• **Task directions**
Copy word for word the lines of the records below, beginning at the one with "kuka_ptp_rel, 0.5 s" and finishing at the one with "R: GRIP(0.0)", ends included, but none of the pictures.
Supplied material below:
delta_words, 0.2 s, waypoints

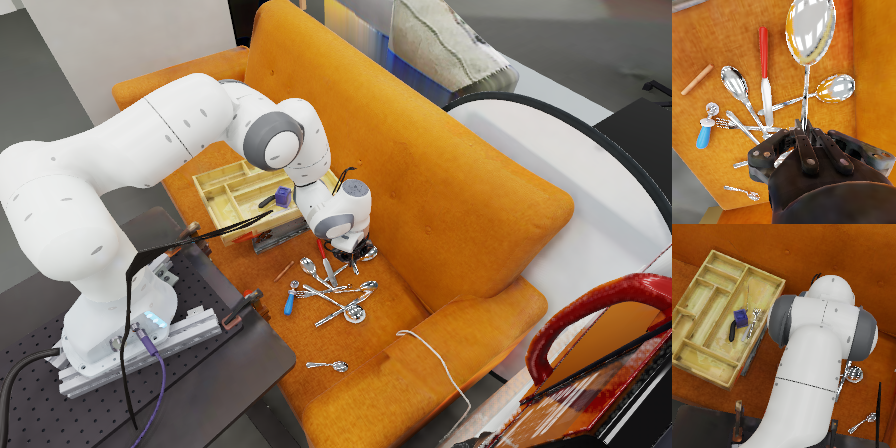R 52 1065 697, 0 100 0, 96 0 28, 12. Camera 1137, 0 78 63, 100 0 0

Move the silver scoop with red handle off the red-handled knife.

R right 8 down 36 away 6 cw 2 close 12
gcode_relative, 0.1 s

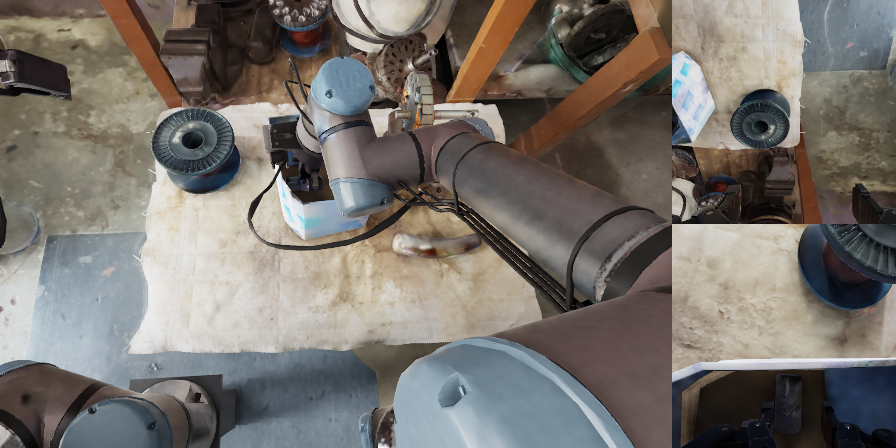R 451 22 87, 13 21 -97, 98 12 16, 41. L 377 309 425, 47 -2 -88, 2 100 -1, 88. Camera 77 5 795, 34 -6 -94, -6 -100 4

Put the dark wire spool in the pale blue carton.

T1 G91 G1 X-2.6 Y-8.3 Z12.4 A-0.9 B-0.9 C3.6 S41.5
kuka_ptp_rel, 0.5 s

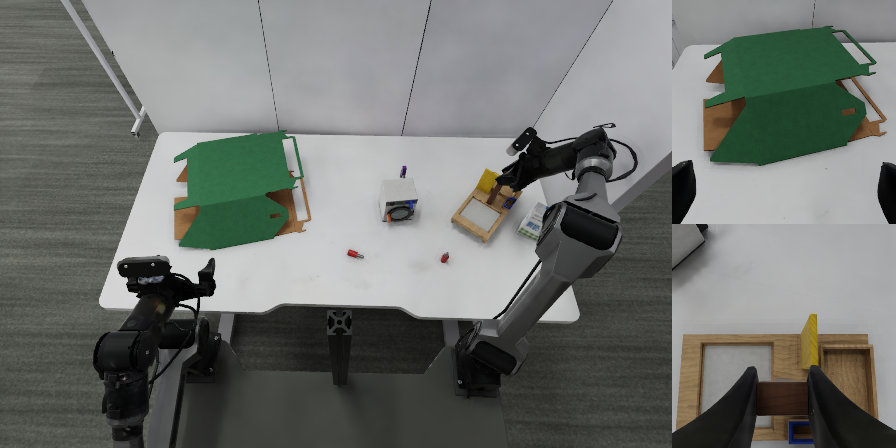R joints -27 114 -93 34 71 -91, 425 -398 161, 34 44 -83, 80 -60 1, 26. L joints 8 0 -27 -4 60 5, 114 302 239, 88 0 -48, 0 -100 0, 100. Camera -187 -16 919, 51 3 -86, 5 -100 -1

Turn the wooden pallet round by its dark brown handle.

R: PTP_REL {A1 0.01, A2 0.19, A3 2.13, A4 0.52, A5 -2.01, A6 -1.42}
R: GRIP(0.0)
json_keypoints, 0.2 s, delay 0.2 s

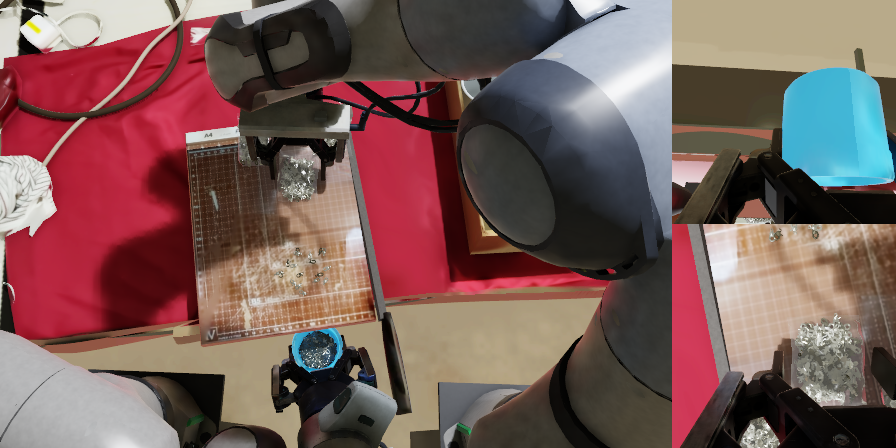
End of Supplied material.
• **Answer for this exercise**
kuka_ptp_rel, 0.5 s

R joints -27 114 -93 34 71 -91, 425 -398 161, 34 44 -83, 80 -60 1, 26. L joints 8 0 -27 -4 60 5, 114 302 239, 88 0 -48, 0 -100 0, 100. Camera -187 -16 919, 51 3 -86, 5 -100 -1

Turn the wooden pallet round by its dark brown handle.

R: PTP_REL {A1 0.01, A2 0.19, A3 2.13, A4 0.52, A5 -2.01, A6 -1.42}
R: GRIP(0.0)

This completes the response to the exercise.